Extinction is thought to be a process in which the original CS–US association is actively suppressed or “masked” rather than being passively forgotten (Pavlov, 1927; Mackintosh, 1983; Bouton, 2004; Quirk and Mueller, 2008). We investigated whether the Pavlovian approach response could spontaneously recover after extinction, which would suggest that the original CS–US association was suppressed rather than masked. A separate group of wild-type mice underwent acquisition and extinction similar to the Paired EXT mice described above and were then tested for SR 6–7 d after the final extinction session (Fig. 5B). A two-way ANOVA revealed a significant interaction of CS Presentation × Test (F(1,44) = 5.30, p < 0.05) and main effects for CS Presentation (F(1,44) = 6.48, p < 0.05) and Test (F(1,44) = 28.83, p < 0.001).

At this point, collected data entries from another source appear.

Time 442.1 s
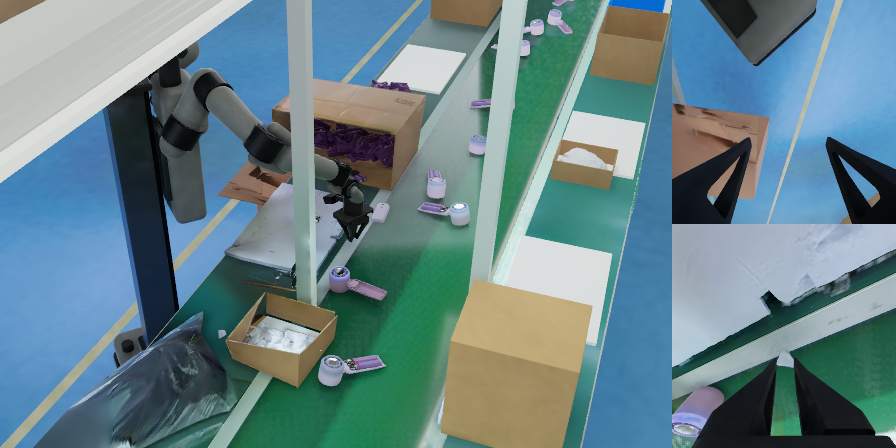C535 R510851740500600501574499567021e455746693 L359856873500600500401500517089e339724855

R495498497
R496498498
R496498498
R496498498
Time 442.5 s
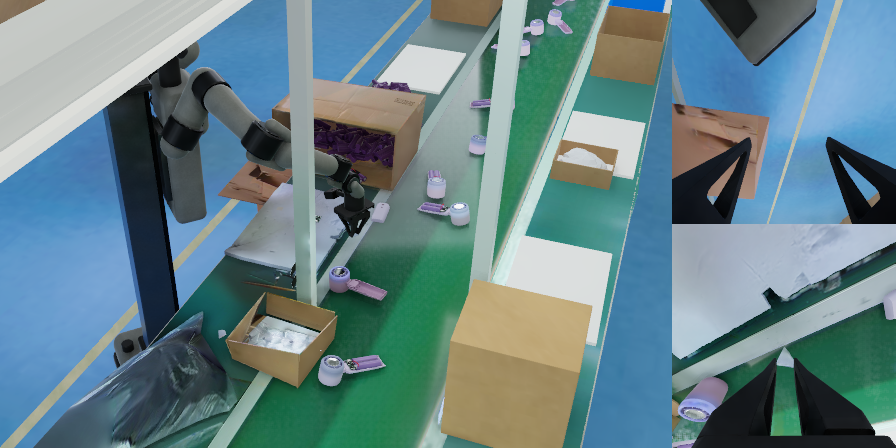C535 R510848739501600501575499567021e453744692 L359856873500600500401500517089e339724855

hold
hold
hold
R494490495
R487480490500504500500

Post hoc analysis revealed a significant difference between CS and ITI entries at the SR test (p < 0.001), but not after the final extinction session (p = 0.73). These data suggest that the suppression of Pavlovian approach that we observed here represents an active masking of the CS–US memory.
We next investigated the size of the NAc shell ensemble after extinction by quantifying Fos+ neurons in Paired No EXT, Paired EXT, and Unpaired EXT mice. A one-way ANOVA revealed a significant effect of Group on Fos expression in the NAc shell (percentage of Paired No EXT: Paired EXT = 73.2%; Unpaired EXT = 51.2%; F(2,21) = 8.68, p < 0.01) and OFC (percentage of Paired No EXT: Paired EXT = 39.1%; Unpaired EXT = 35.5%; F(2,22) = 4.06, p < 0.05; Fig. 5C). Post hoc analyses revealed that Fos levels were significantly lower in the Paired EXT group compared with the Paired No EXT group for both brain areas (NAc shell and OFC, p < 0.05). Therefore, after extinction, the number of CS-activated neurons was reduced.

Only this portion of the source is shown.